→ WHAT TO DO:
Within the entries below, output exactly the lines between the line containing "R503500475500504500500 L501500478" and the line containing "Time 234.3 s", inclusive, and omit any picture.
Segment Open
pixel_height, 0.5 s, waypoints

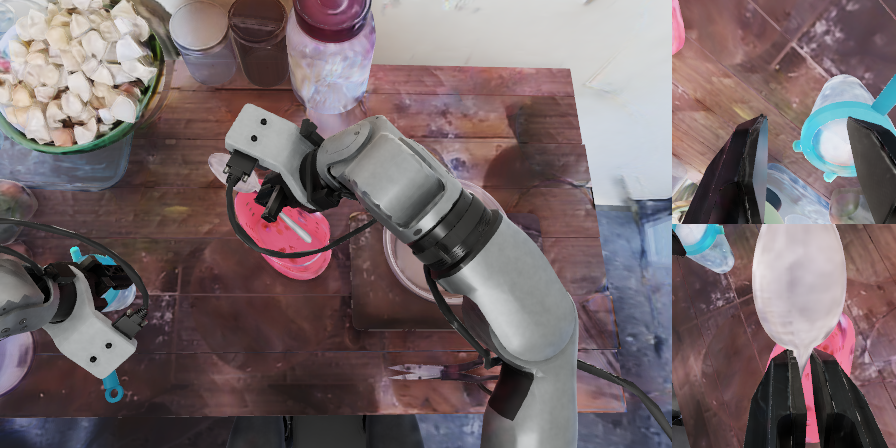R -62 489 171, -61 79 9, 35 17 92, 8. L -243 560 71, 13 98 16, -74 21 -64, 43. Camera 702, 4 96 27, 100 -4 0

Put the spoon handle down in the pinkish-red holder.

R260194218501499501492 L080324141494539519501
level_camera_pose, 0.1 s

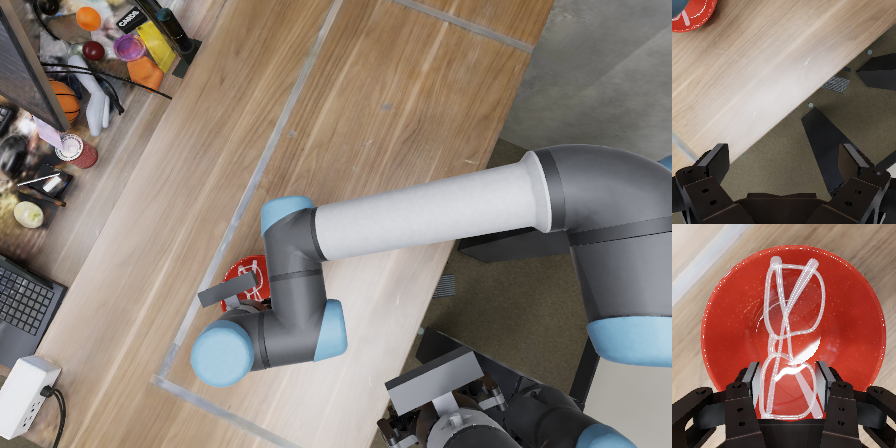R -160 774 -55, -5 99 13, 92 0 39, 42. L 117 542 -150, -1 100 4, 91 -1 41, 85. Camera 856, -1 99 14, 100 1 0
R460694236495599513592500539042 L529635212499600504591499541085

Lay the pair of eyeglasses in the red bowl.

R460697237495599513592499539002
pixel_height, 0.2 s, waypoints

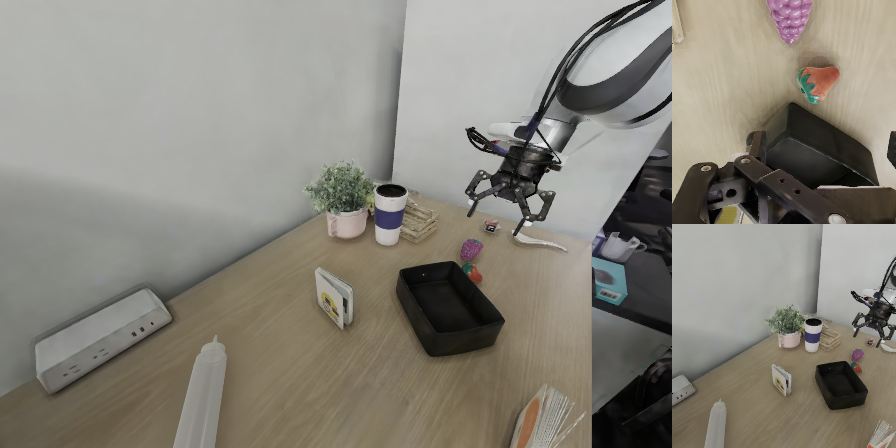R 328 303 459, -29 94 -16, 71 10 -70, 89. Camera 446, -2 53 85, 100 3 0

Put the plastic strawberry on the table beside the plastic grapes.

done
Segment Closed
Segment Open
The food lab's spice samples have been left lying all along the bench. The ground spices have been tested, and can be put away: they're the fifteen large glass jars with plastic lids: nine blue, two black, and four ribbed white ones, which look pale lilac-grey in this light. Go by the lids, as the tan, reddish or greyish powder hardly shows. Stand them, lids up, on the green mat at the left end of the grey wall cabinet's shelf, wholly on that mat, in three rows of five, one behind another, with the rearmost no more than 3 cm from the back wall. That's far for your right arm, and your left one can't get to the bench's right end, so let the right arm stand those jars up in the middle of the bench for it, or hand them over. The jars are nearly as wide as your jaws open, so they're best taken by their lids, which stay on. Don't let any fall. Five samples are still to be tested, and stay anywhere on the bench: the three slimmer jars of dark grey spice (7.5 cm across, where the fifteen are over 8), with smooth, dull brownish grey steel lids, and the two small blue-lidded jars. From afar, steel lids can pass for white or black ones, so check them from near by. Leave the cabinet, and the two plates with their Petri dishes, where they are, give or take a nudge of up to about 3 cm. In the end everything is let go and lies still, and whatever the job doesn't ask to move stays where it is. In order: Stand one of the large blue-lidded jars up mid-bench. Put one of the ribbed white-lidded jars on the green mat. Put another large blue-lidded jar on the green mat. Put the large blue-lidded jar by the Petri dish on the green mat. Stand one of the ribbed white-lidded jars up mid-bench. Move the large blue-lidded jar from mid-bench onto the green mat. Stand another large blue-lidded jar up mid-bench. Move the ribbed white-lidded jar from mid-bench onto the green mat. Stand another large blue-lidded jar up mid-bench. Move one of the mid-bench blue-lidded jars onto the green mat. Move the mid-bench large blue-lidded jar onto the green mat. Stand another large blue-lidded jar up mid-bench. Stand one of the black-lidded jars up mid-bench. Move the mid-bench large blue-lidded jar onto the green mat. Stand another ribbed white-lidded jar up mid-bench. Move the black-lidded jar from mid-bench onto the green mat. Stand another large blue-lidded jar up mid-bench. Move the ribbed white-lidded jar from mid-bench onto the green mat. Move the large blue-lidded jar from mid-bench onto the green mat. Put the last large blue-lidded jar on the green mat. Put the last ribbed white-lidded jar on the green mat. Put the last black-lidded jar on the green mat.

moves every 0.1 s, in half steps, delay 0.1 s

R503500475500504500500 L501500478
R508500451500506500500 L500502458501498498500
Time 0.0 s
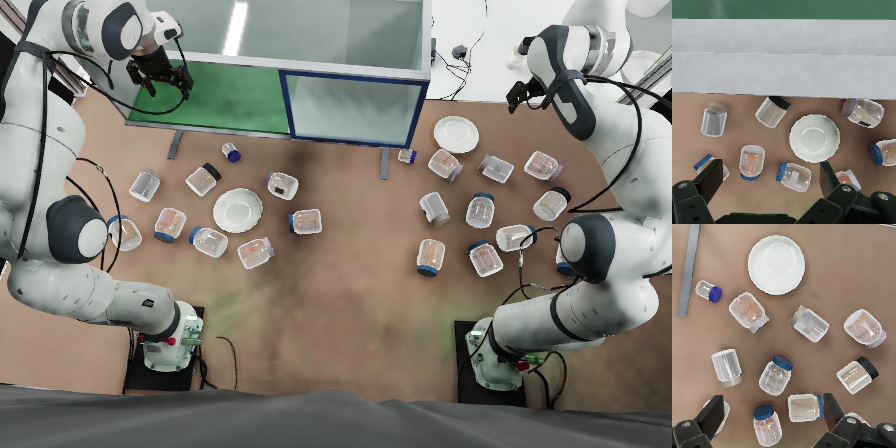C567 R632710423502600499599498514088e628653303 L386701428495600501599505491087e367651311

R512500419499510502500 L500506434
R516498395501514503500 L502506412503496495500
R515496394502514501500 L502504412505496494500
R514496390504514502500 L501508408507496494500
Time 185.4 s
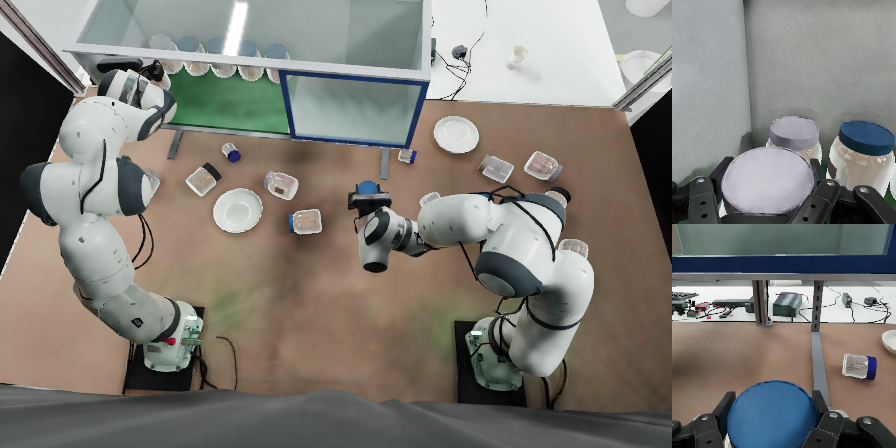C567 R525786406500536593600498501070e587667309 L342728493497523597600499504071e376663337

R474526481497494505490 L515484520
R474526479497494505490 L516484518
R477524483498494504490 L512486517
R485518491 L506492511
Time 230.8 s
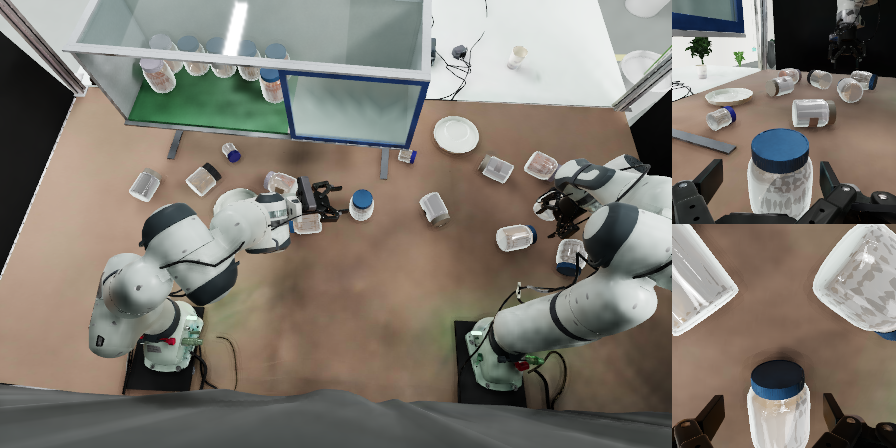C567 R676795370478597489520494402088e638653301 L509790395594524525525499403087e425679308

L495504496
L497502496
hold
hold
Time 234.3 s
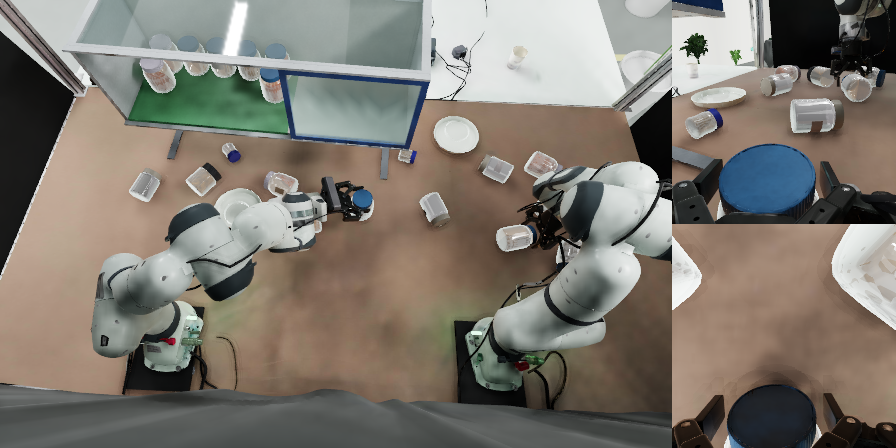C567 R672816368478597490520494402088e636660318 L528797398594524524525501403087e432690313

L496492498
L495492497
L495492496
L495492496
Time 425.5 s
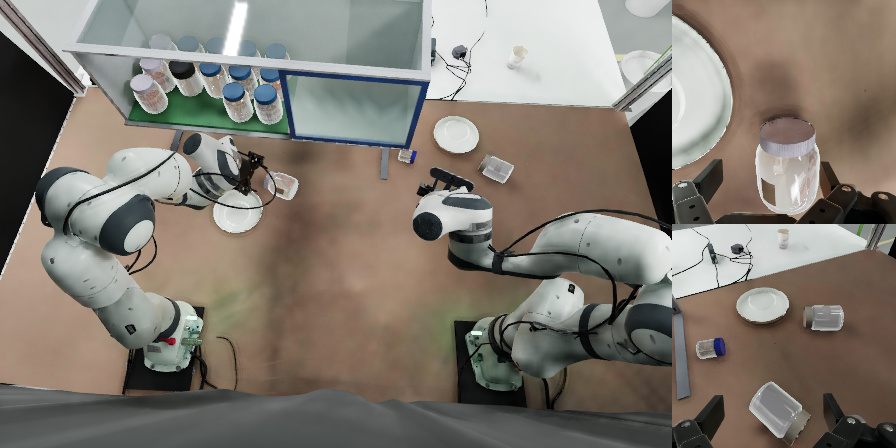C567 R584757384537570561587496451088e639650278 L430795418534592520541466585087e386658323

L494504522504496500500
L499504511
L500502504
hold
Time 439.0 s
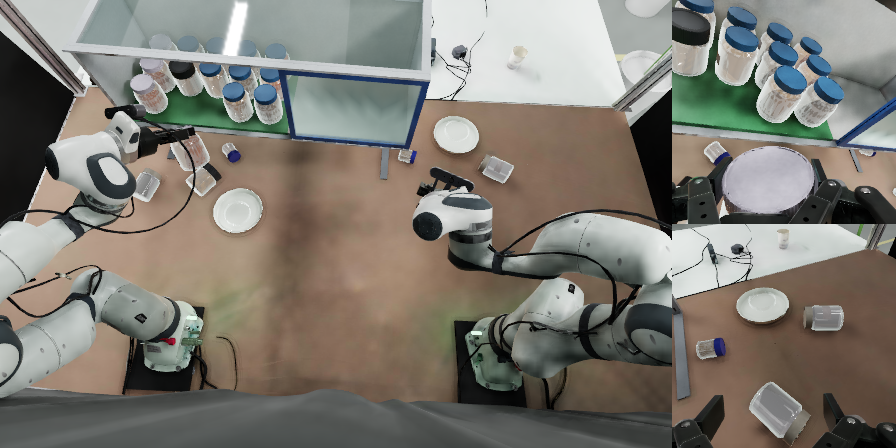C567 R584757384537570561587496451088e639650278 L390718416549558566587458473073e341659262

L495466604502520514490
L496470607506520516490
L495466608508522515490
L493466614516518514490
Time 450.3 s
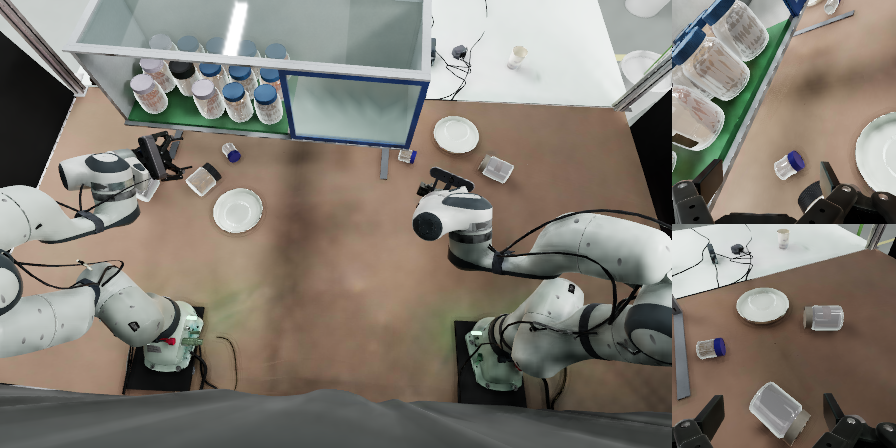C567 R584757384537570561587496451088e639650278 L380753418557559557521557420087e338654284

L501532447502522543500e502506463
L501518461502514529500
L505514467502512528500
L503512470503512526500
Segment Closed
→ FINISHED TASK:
R503500475500504500500 L501500478
R508500451500506500500 L500502458501498498500
Time 0.0 s
C567 R632710423502600499599498514088e628653303 L386701428495600501599505491087e367651311

R512500419499510502500 L500506434
R516498395501514503500 L502506412503496495500
R515496394502514501500 L502504412505496494500
R514496390504514502500 L501508408507496494500
Time 185.4 s
C567 R525786406500536593600498501070e587667309 L342728493497523597600499504071e376663337

R474526481497494505490 L515484520
R474526479497494505490 L516484518
R477524483498494504490 L512486517
R485518491 L506492511
Time 230.8 s
C567 R676795370478597489520494402088e638653301 L509790395594524525525499403087e425679308

L495504496
L497502496
hold
hold
Time 234.3 s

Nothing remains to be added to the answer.